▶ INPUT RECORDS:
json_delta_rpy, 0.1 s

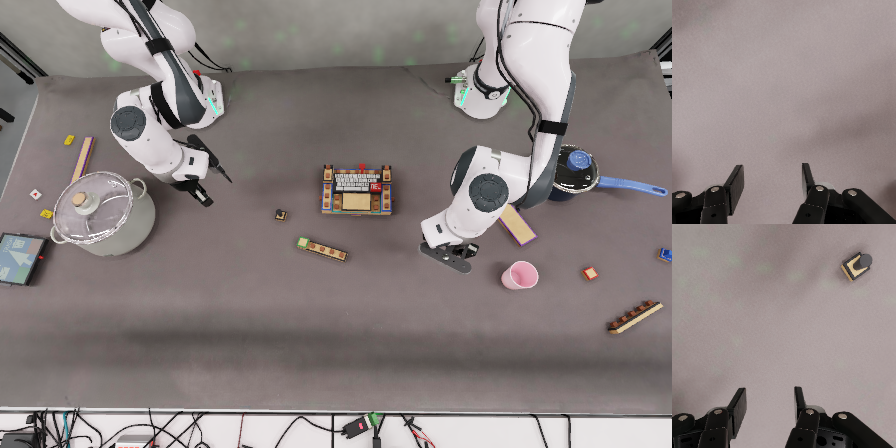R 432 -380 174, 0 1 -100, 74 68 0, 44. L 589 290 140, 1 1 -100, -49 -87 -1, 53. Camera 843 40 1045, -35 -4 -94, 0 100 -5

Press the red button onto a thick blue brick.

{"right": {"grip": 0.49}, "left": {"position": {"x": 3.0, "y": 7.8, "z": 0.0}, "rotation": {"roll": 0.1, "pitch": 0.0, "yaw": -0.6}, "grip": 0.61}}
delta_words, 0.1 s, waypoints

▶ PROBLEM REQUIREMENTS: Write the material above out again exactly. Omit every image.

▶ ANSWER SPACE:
json_delta_rpy, 0.1 s

R 432 -380 174, 0 1 -100, 74 68 0, 44. L 589 290 140, 1 1 -100, -49 -87 -1, 53. Camera 843 40 1045, -35 -4 -94, 0 100 -5

Press the red button onto a thick blue brick.

{"right": {"grip": 0.49}, "left": {"position": {"x": 3.0, "y": 7.8, "z": 0.0}, "rotation": {"roll": 0.1, "pitch": 0.0, "yaw": -0.6}, "grip": 0.61}}
delta_words, 0.1 s, waypoints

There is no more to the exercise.